这么贵的酒,说不定以后再也没机会入手了。而且看着两只狗子都很满足的样子,她忍不住也有点心痒痒。
但是花梨纯还没到法定饮酒年龄20岁。虽然不少人都会在20岁前偷偷尝尝酒的味道,但事到如今,她还是有些犹豫。
反正是庆功会,要不就尝尝看这瓶超贵的“大人的味道”?
这样想着,花梨纯拿来了自己的杯子,又拿起几十万日元一瓶的柏图斯,浅浅地倒了一点点。
注意到花梨纯的动作,两只狗子都投来了目光。太宰犬歪头看着她,而中也犬的尾巴不由自主地兴冲冲摇晃了起来。
迎着两只狗子的目光,花梨纯深吸一口气,拿起杯子喝了一口。
“……”
放下杯子之后,花梨纯的表情显得有点微妙。
——和想象中完全不一样。
她知道有不少人喜欢喝酒,所以一直觉得酒应该是很美味的东西。但尝了一下后,她不免有点失望。

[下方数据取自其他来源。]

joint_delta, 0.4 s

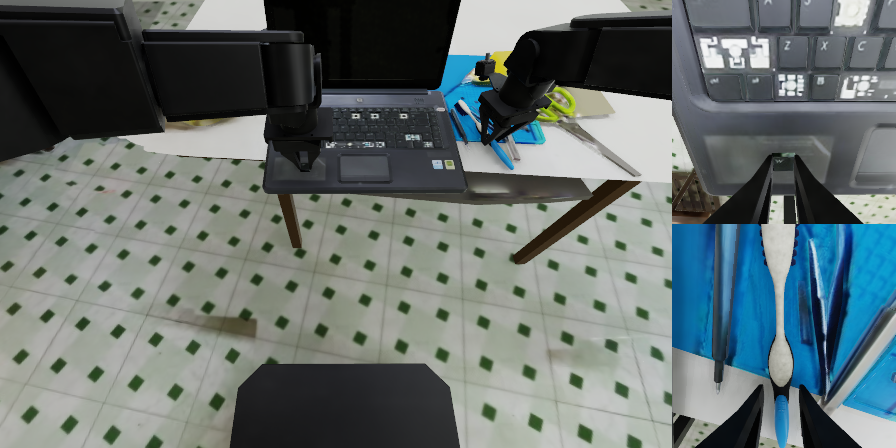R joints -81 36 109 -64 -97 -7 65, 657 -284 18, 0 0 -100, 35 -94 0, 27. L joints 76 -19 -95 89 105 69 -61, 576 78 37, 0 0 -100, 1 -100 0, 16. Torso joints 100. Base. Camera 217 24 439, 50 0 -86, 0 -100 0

见她反应那么平淡,太宰犬扭回头收回了目光,踱步走到了后院。而中也犬似乎有点不满,小爪子拍着瓶子,眼睛瞪着花梨纯。
是让她再认真品一品的意思吗?
或许是因为庆功会的气氛感染,花梨纯犹豫了一下,拿起酒瓶又倒了一点。
……
半小时后。
橘白色的小型犬在房间里来去如风,上蹿下跳。他一边汪汪乱叫,一边追着自己的尾巴疯狂转圈,速度快成了一道环形的残影。
而在灰色长沙发上,以orz状跪着一个面颊泛红的紫发少女。她白皙的皮肤都染上了一层淡淡的桃粉色,翠绿的眸中缓缓淌出几滴悲伤的泪水来。
沉默了片刻后,少女的五官猛地皱在了一起,扭开头含泪大声说道:“柏图斯就是不好喝啊!不管你逼我喝多少次都是这个答案!中也老师,你是要我说谎吗!”
“汪汪汪!”中也犬闻言,呲牙咧嘴地转头朝着花梨纯扑去。然而中途他就再次被自己的尾巴尖儿吸引了注意,再次旋转成一道狗卷风。
“呜呜我不想喝了,我想吐……”花梨纯继续含泪说道,“呕——”
“汪汪汪!”中也犬大声吠叫。
“妈妈,你在哪里?妈妈,我不要被禅院家抓回去联姻!”
“汪汪汪嗷!”
“对了,游戏里有没有醒酒药可以兑换……”
“……”
乘凉归来的太宰犬一进房间,就看见了这一幕。
中原中也的酒量一向差,但是一直以来显得冷静成熟的花梨纯喝醉之后的模样和普通的小女孩没什么区别,显得新奇极了。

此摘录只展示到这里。